Qu’on se rassure. Pour le CRAN, les fonds gagnés serviraient à financer des travaux de mémoire.

Des travailleurs venus d’Indochine

On voit mal l’Etat de Sassou empêtré dans les affaires de Biens Mal Acquis (BMA) empocher un chèque relatif à des douleurs vécues par des forçats venus du Tchad, de La Centrafrique, du Gabon et de…L’Indochine.

Jadis épine dorsale de l’économie des Etats d’Afrique Centrale, l’historique Chemin de Fer Congo-Océan (CFCO) est tombé en ruines, les déraillements étant devenus monnaie courante sur la ligne. Le CRAN est forcément au courant du triste sort que Sassou a réservé à la « dame de fer ». Personne ne sait dans quel carton le ministre de Sassou, Isidore Mvouba a jeté le dossier de réhabilitation de cette ligne unique de chemin de fer après avoir négocié tour à tour avec les Sud-Africains et les Coréens du Sud – un vrai écran de fumée. Car en vérité le« Chemin d’avenir » se fiche éperdument du chemin de fer congolais.
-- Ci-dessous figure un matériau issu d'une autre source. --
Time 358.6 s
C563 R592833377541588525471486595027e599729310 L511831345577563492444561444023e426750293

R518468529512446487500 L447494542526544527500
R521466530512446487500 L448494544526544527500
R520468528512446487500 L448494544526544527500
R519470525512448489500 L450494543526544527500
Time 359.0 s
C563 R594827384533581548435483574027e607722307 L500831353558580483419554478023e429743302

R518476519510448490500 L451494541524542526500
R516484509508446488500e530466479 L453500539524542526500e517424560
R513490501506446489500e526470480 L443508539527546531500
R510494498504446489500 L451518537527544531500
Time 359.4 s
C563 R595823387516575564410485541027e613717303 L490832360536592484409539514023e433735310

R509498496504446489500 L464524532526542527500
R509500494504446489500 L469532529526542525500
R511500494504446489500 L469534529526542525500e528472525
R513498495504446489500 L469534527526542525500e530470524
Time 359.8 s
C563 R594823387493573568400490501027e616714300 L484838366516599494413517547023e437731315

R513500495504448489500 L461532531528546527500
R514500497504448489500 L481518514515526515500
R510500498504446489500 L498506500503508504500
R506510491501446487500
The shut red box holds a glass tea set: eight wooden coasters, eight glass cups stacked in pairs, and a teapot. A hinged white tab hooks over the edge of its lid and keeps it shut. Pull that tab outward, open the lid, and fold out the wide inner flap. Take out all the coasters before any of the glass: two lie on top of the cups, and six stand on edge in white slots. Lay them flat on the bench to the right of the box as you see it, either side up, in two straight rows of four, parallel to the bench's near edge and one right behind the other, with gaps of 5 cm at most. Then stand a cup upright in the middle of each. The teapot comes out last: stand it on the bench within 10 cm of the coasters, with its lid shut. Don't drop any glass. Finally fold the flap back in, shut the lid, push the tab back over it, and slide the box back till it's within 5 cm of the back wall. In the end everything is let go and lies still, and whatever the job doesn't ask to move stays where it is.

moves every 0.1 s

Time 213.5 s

Il faut craindre néanmoins que Sassou, réputé insatiable, ne s’engouffre dans la brèche ouverte par le CRAN, et pour redorer son blason terni par les BMA (par une savante stratégie de victimisation) et pour se faire du blé au détriment des vraies victimes (les descendants des Sara, Banda, Vili, Bembé, Lari, Mbochi, Téké...)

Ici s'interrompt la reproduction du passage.